SOME people never learn. The Conservative MP for Thirsk and Malton, Kevin Hollinrake, crossed swords with Marcus Rashford this week, seemingly forgetful of the fact that his Government was forced into an abrupt U-turn over free school meals last time the Tories tangled with the footballer and his three million Twitter followers (News and Comment, 19 June).
Mr Hollinrake was boasting on Twitter that the Government’s “Eat Out to Help Out” scheme had been an extraordinary success in his North Yorkshire constituency because it “simultaneously helped boost the economy, encouraged staycations and got us all used to venturing out once again”.
If the Government could manage all that at once, another Twitter user replied, why did it not help our hungriest schoolchildren until it was prodded to action by a footballer? Mr Hollinrake replied, to the questioner and to Mr Rashford: “Where they can, it’s a parent’s job to feed their children.”

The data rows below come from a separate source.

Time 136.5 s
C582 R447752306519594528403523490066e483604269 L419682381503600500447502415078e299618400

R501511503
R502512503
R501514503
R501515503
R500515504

To be fair, the MP did say “where they can”, but he failed entirely to take on board Mr Rashford’s point that the system is so stacked against those caught in the poverty trap that many parents clearly cannot feed their children. In such a circumstance whose job is it then?
Africa has several proverbs to the effect that “It takes a village to raise a child.” It is a recognition that parenting is not an indivisible individual responsibility. It is one undertaken by parents, grandparents, relatives, friends, neighbours, teachers, medics, employers, faith communities, businesses, and — yes — governments. Theologically, we call it solidarity — which is “not a feeling of vague compassion or shallow distress at the misfortunes” of others, to quote Pope John Paul II, but, rather, is “a firm persevering determination to commit oneself to the common good”.
Mr Rashford understands this intuitively in a way that clearly eludes a Tory MP who once lived in a castle. As a child who was dependent on free school meals and the kindness of the parents of his schoolfriends to avoid going hungry, the footballer has publicly explained: “My mum worked full-time, earning minimum wage to make sure we always had a good evening meal on the table. But it was not enough. The system was not built for families like mine to succeed, regardless of how hard my mum worked.”
It was unsurprising then that, after securing the U-turn that provided poor children with food vouchers during the school holidays, the footballer has continued his campaigning. He has just persuaded Aldi, the Co-op, Deliveroo, Iceland, Kellogg’s, Sainsbury’s, Tesco, and Waitrose to back his campaign with the charities FareShare and the Food Foundation to get ministers to implement the national food strategy commissioned by the Government but not yet acted upon.
At a foodbank, the footballer recently met a mother who, with her two young sons, is currently living on three slices of bread a day “soaking them in hot water and adding sugar, hoping that the porridge consistency might better sustain the hunger of her one-year old child”, he wrote afterwards. “This is the true reality of England in 2020.”